Mr Grade, 63, will take over the day-to-day running of ITV, and he is likely to be rewarded handsomely for defecting.
As the BBC’s chairman he earned £140,000 for a four-day week.
His appointment will be greeted with relief in the City, which had feared that the company behind Coronation Street was unable to find a leader who could combine business and creative flair.
ITV insiders said last night that they were delighted to have secured Mr Grade’s services. His appointment is expected to be confirmed this morning in an announcement to be made to the commercial broadcaster’s shareholders.
His move comes at a time when the commercial broadcaster is trying to fight off a takeover bid from NTL, the cable company, and make sense of a share swoop by BSkyB, 39.1 per cent of which is owned by News Corporation, parent company of The Times, and which last week seized a 17.9 per cent stake in ITV at a cost of £940 million.
It implies that ITV will try to steer an independent future, at a critical time in its history, and helps to explain why the commercial broadcaster felt able to rebuff a £4.7 billion bid from NTL, supported by its principal backer, the Virgin Group chief executive Sir Richard Branson.
ITV1’s share of viewers has halved over the last decade, to about 20 per cent, and Mr Grade will have to win back middle-class viewers while dealing with the popularity of multi-channel television and the internet.
However, the move will stun the BBC. Mr Grade had fought hard to become its chairman after the resignation of Gavyn Davies two years ago — and the corporation is meeting with resistance from the Government over its attempts to secure an above-inflation increase in the licence fee.

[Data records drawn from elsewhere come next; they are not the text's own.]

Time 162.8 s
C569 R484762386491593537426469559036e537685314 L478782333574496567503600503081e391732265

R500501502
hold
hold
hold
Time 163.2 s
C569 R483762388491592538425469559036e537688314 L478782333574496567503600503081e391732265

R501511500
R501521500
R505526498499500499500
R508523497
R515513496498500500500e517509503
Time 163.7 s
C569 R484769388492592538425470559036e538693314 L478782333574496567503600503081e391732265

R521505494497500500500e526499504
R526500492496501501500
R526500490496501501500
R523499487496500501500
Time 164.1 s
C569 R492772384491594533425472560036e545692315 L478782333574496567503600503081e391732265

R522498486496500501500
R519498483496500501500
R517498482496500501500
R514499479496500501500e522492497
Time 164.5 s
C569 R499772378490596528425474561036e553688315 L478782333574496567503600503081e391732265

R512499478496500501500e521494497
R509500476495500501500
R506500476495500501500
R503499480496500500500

Negotiations to secure a new licence fee are at a delicate stage — with the BBC’s demand for an increase the rate of inflation, plus 1.8 per cent a year, meeting fierce resistance from the Treasury. Mr Grade was heading up the BBC’s bid, and the corporation may feel the loss of his smooth political skills at a time when Mark Thompson, the BBC Director-General, ruffled political feathers with a threat to abandon a cherished move to Manchester.
ITV had officially been looking for a chief executive to replace Charles Allen, who departed in the summer after intense shareholder pressure.
Many had criticised the length of the recruitment process, but it is now clear that the broadcaster had been targeting Britain’s most experienced television executive in a negotiation that will have stretched over several weeks.
Sir Peter Burt, the former chief executive of the Bank of Scotland, will stand aside as ITV’s chairman.
Nobody had considered Mr Grade as a contender for the ITV top job, because he was thought to be secure at the BBC. However, ITV insiders had been promising a surprise appointment for several days, ending a race that had been widely expected to end with the appointment of Stephen Carter, the former chief executive of Ofcom.
As of tomorrow, Mr Grade will have held top jobs at Britain’s three most popular broadcasters. A former chief executive of Channel 4 in the 1990s, he then became the first BBC chairman with broadcasting experience in 2004, before the move to ITV.
The appointment of a new BBC chairman, which will be undertaken by the Department of Culture, Media and Sport, in negotiation with 10 Downing Street, is likely to take several months.